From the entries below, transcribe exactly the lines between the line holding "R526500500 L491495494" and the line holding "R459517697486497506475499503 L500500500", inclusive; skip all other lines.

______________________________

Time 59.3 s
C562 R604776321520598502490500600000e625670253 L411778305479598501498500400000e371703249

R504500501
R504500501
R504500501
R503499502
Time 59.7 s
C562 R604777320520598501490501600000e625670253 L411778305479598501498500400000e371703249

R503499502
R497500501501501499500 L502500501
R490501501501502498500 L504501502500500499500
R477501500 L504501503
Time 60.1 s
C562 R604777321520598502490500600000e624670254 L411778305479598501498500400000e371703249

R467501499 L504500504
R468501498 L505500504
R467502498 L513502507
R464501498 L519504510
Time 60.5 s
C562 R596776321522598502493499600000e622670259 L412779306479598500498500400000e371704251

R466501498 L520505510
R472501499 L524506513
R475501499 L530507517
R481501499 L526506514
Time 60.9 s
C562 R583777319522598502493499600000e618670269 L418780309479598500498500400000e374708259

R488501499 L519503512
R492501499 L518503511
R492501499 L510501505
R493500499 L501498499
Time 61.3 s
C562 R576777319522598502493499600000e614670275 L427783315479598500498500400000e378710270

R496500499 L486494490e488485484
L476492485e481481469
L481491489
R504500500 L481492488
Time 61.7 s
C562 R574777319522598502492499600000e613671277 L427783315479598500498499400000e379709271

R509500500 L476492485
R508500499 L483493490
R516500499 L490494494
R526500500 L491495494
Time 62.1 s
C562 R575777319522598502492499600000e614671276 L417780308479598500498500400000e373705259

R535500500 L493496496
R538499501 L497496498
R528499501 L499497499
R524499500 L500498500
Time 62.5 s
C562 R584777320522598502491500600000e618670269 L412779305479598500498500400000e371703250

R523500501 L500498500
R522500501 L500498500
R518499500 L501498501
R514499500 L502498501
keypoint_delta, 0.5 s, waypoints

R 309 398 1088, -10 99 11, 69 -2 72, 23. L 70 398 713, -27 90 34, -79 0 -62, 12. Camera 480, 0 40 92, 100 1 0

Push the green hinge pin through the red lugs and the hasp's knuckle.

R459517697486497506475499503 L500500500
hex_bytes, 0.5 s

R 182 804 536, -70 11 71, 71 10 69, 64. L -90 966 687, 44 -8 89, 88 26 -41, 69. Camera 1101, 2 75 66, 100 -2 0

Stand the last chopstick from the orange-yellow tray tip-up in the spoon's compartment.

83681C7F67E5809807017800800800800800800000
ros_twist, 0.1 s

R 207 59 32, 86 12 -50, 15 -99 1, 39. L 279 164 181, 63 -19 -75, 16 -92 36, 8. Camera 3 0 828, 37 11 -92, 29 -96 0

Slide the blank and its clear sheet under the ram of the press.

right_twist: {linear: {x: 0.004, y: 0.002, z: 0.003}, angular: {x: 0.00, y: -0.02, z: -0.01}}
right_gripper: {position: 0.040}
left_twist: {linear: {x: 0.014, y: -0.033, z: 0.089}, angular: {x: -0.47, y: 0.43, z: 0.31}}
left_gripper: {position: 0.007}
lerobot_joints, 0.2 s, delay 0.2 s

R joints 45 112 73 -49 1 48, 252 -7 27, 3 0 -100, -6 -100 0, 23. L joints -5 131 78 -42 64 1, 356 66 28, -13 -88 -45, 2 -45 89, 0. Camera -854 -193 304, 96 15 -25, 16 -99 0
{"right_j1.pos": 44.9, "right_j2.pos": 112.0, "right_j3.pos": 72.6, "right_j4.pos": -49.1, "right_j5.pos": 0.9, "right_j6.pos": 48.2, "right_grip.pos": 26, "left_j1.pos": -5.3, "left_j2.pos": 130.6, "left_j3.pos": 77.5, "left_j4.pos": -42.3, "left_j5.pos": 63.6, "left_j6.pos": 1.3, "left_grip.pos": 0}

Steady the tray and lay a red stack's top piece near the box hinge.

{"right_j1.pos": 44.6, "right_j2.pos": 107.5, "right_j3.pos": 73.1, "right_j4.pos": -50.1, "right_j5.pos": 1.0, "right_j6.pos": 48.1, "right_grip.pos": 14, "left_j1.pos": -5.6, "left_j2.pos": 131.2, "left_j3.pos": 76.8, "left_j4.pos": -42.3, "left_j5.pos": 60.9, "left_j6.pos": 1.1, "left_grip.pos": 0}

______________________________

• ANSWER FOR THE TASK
R526500500 L491495494
Time 62.1 s
C562 R575777319522598502492499600000e614671276 L417780308479598500498500400000e373705259

R535500500 L493496496
R538499501 L497496498
R528499501 L499497499
R524499500 L500498500
Time 62.5 s
C562 R584777320522598502491500600000e618670269 L412779305479598500498500400000e371703250

R523500501 L500498500
R522500501 L500498500
R518499500 L501498501
R514499500 L502498501
keypoint_delta, 0.5 s, waypoints

R 309 398 1088, -10 99 11, 69 -2 72, 23. L 70 398 713, -27 90 34, -79 0 -62, 12. Camera 480, 0 40 92, 100 1 0

Push the green hinge pin through the red lugs and the hasp's knuckle.

R459517697486497506475499503 L500500500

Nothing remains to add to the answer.